Die christliche Begräbnisliturgie ist deshalb immer auch eine Feier in der Gemeinschaft. Die Leidtragenden werden in einer solidarischen Gemeinschaft gestärkt. Rosenkranz und Trauergottesdienst (Requiem) sind darauf angelegt, Schmerz und Trauer der Angehörigen auf eine gute Zukunft zu öffnen. Fragen zum Rosenkranz können Sie mit Frau Roswitha Rieger (Tel 07427/3580) klären, die auch das Beten in der Kirche übernimmt.

 

Gegenwärtig verändern sich die Einstellungen zu Tod und Bestattung in unserer Gesellschaft und es entstehen sehr individuelle Begräbnisliturgien. Aus christlicher Sicht ist folgendes zu bedenken:


Die Vielzahl von verschiedenen Beisetzungsformen sollte die christliche Tradition nicht verdecken. Dabei muss die christliche Kultur in der liturgischen Feier noch erkennbar sein. Leider gehört die traditionelle Erdbestattung zwischenzeitlich zu den teuersten Bestattungsformen.

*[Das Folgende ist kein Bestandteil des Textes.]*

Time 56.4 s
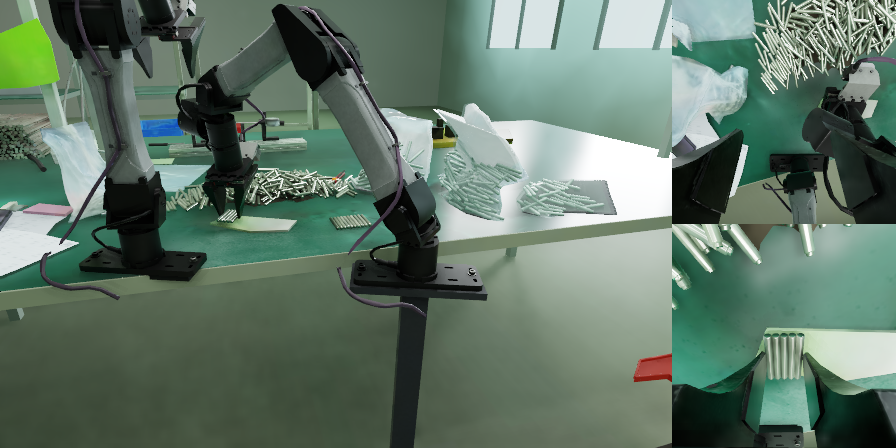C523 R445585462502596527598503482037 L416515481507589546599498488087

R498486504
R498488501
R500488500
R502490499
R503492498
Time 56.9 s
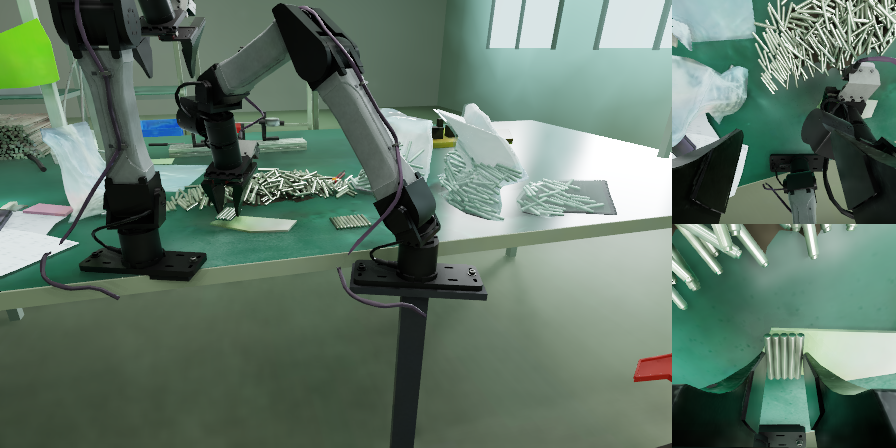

Somit ist für viele Bedürftige aus finanziellen Gründen keine freie Entscheidung möglich. Eine öffentliche Diskussion darüber ist sehr sinnvoll.

 

Es ist ratsam, im Krankheitsfall über das Pfarramt rechtzeitig die Krankensalbung zu erbitten.

 

Im Todesfall kann ein Pfarrer gerufen und die Scheidegebete gesprochen werden (Gotteslob, Nr. 79 Abschnitt 6). Die örtlichen Bestattungsinstitute helfen bei der Organisation der Beerdigung und koordinieren den Beisetzungstermin mit dem Pfarramt.